Machine learning is a complex discipline. But implementing machine learning models is far less daunting and difficult than it used to be, thanks to machine learning frameworks—such as Google’s TensorFlow—that ease the process of acquiring data, training models, serving predictions, and refining future results.
Created by the Google Brain team, TensorFlow is an open source library for numerical computation and large-scale machine learning. TensorFlow bundles together a slew of machine learning and deep learning (aka neural networking) models and algorithms and makes them useful by way of a common metaphor. It uses Python to provide a convenient front-end API for building applications with the framework, while executing those applications in high-performance C++.
TensorFlow can train and run deep neural networks for handwritten digit classification, image recognition, word embeddings, recurrent neural networks, sequence-to-sequence models for machine translation, natural language processing, and PDE (partial differential equation) based simulations. Best of all, TensorFlow supports production prediction at scale, with the same models used for training.
How TensorFlow works
TensorFlow allows developers to create dataflow graphs—structures that describe how data moves through a graph, or a series of processing nodes. Each node in the graph represents a mathematical operation, and each connection or edge between nodes is a multidimensional data array, or tensor.

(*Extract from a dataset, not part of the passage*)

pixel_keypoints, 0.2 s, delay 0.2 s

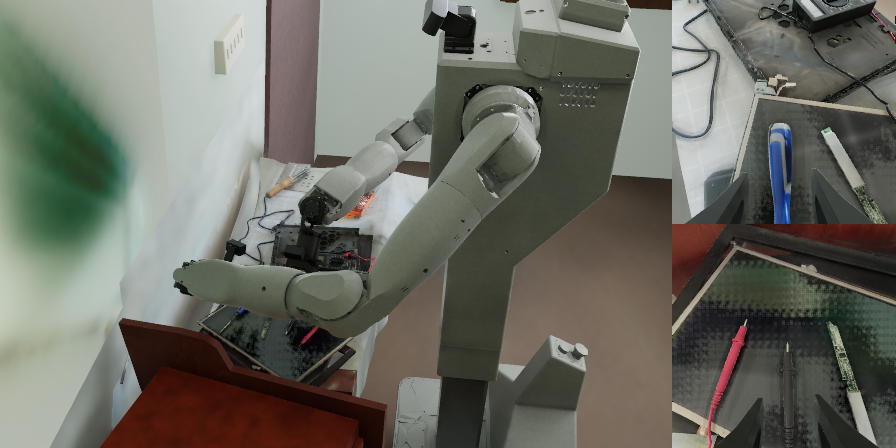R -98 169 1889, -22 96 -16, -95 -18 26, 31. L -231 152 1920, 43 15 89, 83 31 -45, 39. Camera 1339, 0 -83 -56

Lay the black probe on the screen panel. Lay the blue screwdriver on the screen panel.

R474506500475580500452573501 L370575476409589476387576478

TensorFlow provides all of this for the programmer by way of the Python language. Python is easy to learn and work with, and provides convenient ways to express how high-level abstractions can be coupled together. Nodes and tensors in TensorFlow are Python objects, and TensorFlow applications are themselves Python applications.
The actual math operations, however, are not performed in Python. The libraries of transformations that are available through TensorFlow are written as high-performance C++ binaries. Python just directs traffic between the pieces, and provides high-level programming abstractions to hook them together.
TensorFlow applications can be run on most any target that’s convenient: a local machine, a cluster in the cloud, iOS and Android devices, CPUs or GPUs. If you use Google’s own cloud, you can run TensorFlow on Google’s custom TensorFlow Processing Unit (TPU) silicon for further acceleration. The resulting models created by TensorFlow, though, can be deployed on most any device where they will be used to serve predictions.
The single biggest benefit TensorFlow provides for machine learning development is abstraction. Instead of dealing with the nitty-gritty details of implementing algorithms, or figuring out proper ways to hitch the output of one function to the input of another, the developer can focus on the overall logic of the application. TensorFlow takes care of the details behind the scenes.
TensorFlow offers additional conveniences for developers who need to debug and gain introspection into TensorFlow apps. The eager execution mode lets you evaluate and modify each graph operation separately and transparently, instead of constructing the entire graph as a single opaque object and evaluating it all at once. The TensorBoard visualization suite lets you inspect and profile the way graphs run by way of an interactive, web-based dashboard.
And of course TensorFlow gains many advantages from the backing of an A-list commercial outfit in Google. Google has not only fueled the rapid pace of development behind the project, but created many significant offerings around TensorFlow that make it easier to deploy and easier to use: the above-mentioned TPU silicon for accelerated performance in Google’s cloud; an online hub for sharing models created with the framework; in-browser and mobile-friendly incarnations of the framework; and much more.
One caveat: Some details of TensorFlow’s implementation make it hard to obtain totally deterministic model-training results for some training jobs. Sometimes a model trained on one system will vary slightly from a model trained on another, even when they are fed the exact same data. The reasons for this are slippery—e.g., how random numbers are seeded and where, or certain non-deterministic behaviors when using GPUs). That said, it is possible to work around those issues, and TensorFlow’s team is considering more controls to affect determinism in a workflow.
TensorFlow vs. the competition
TensorFlow competes with a slew of other machine learning frameworks. PyTorch, CNTK, and MXNet are three major frameworks that address many of the same needs. Below I’ve noted where they stand out and come up short against TensorFlow.
PyTorch, in addition to being built with Python, and has many other similarities to TensorFlow: hardware-accelerated components under the hood, a highly interactive development model that allows for design-as-you-go work, and many useful components already included. PyTorch is generally a better choice for fast development of projects that need to be up and running in a short time, but TensorFlow wins out for larger projects and more complex workflows.
CNTK, the Microsoft Cognitive Toolkit, like TensorFlow uses a graph structure to describe dataflow, but focuses most on creating deep learning neural networks. CNTK handles many neural network jobs faster, and has a broader set of APIs (Python, C++, C#, Java). But CNTK isn’t currently as easy to learn or deploy as TensorFlow.